No fue un simple trámite. La ceremonia de pesaje de este jueves se convirtió en una declaración de intenciones por parte de Emiliano Cárdenas, quien dejó claro que no llegó a Zuffa Boxing a figurar, sino a pelear y a ganar.

El orgullo de Sahuayo, Michoacán, subió a la báscula con porte firme, mirada segura y esa energía que sólo traen los peleadores que creen en sí mismos antes que en cualquier pronóstico. No hubo exceso de gestos ni palabras de sobra: su lenguaje fue el del cuerpo, el del rostro serio y la postura erguida de quien sabe que está listo.

En el careo frente a Marcus Cortez Harris, Cárdenas mostró algo más que buena forma física: mostró temple. Se plantó sin titubeos, sin bajar la mirada, sosteniendo el intercambio visual como quien dice sin hablar: aquí estoy y voy por todo.

Con la sangre azteca corriendo fuerte por sus venas, Emiliano proyectó esa mezcla tan peligrosa para cualquier rival: tranquilidad y hambre.

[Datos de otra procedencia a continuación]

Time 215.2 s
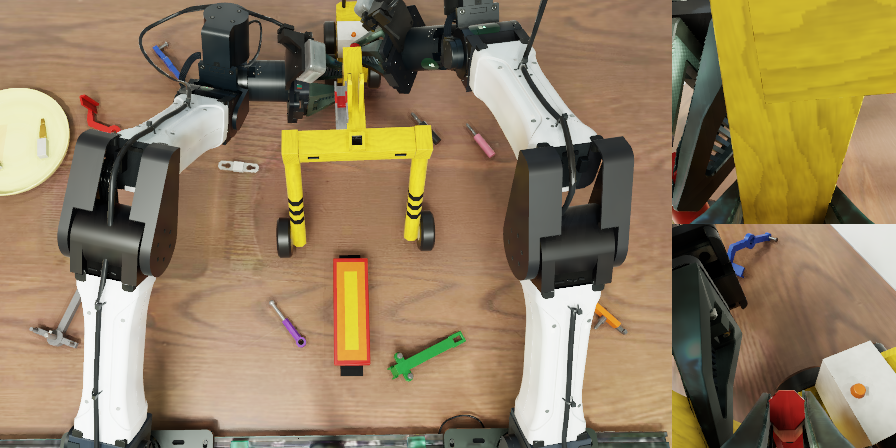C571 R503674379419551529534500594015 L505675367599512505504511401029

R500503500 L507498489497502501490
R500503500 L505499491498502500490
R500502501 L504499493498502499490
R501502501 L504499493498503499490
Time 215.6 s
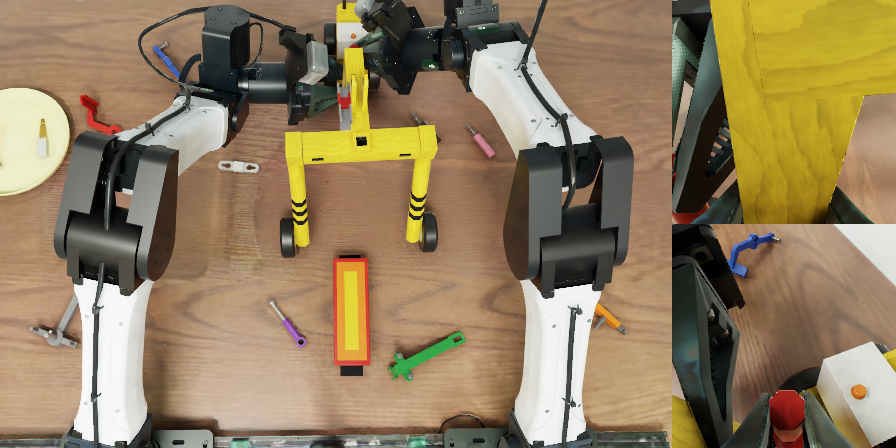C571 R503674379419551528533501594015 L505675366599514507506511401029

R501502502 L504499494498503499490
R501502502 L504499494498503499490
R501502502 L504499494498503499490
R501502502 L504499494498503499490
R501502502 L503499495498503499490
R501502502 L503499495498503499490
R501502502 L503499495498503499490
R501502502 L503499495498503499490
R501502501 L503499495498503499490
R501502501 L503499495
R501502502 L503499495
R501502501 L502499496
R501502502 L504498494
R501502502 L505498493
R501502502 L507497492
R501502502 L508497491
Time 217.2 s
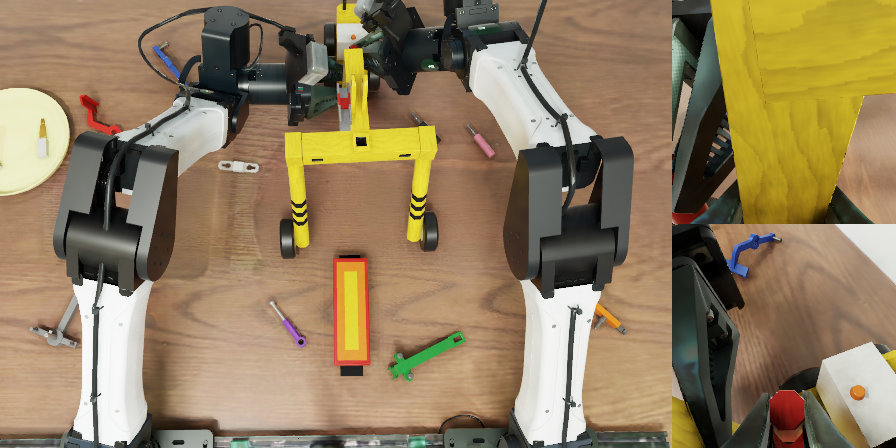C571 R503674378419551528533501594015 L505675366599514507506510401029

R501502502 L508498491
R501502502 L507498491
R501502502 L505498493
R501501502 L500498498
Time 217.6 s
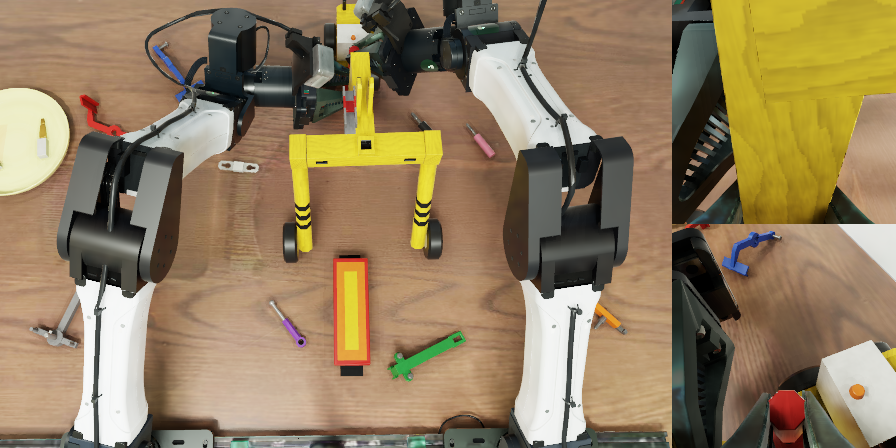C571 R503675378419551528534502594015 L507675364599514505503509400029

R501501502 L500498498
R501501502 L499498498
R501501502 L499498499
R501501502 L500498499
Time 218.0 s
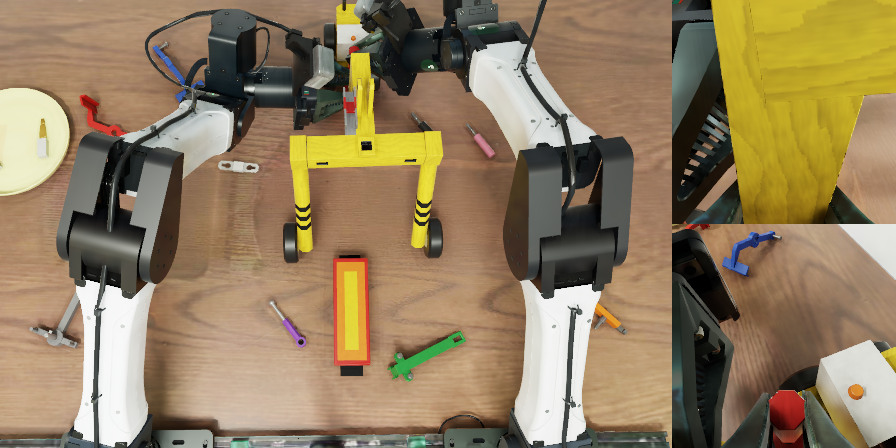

Tranquilidad del que se preparó bien. Hambre del que quiere comerse el escenario grande del boxeo internacional.

La consigna que lo acompaña no es un eslogan vacío: Retroceder nunca, rendirse jamás.

Y eso fue exactamente lo que transmitió en cada segundo sobre la tarima.

No se vio nervioso, no se vio presionado por el escenario del UFC Apex ni por el entorno de Las Vegas. Al contrario: se le vio cómodo, como si este momento fuera justo donde debía estar.

Este viernes, Cárdenas saldrá a pelear de la misma manera en que se presentó al pesaje: con seguridad, con decisión y con la mentalidad de quien no concibe otra opción que no sea dejarlo todo arriba del ring.

Sahuayo vuelve a asomarse al mapa grande del boxeo.

Michoacán vuelve a rugir.

Y Emiliano Cárdenas está listo para que su nombre empiece a sonar donde sólo llegan los que se atreven.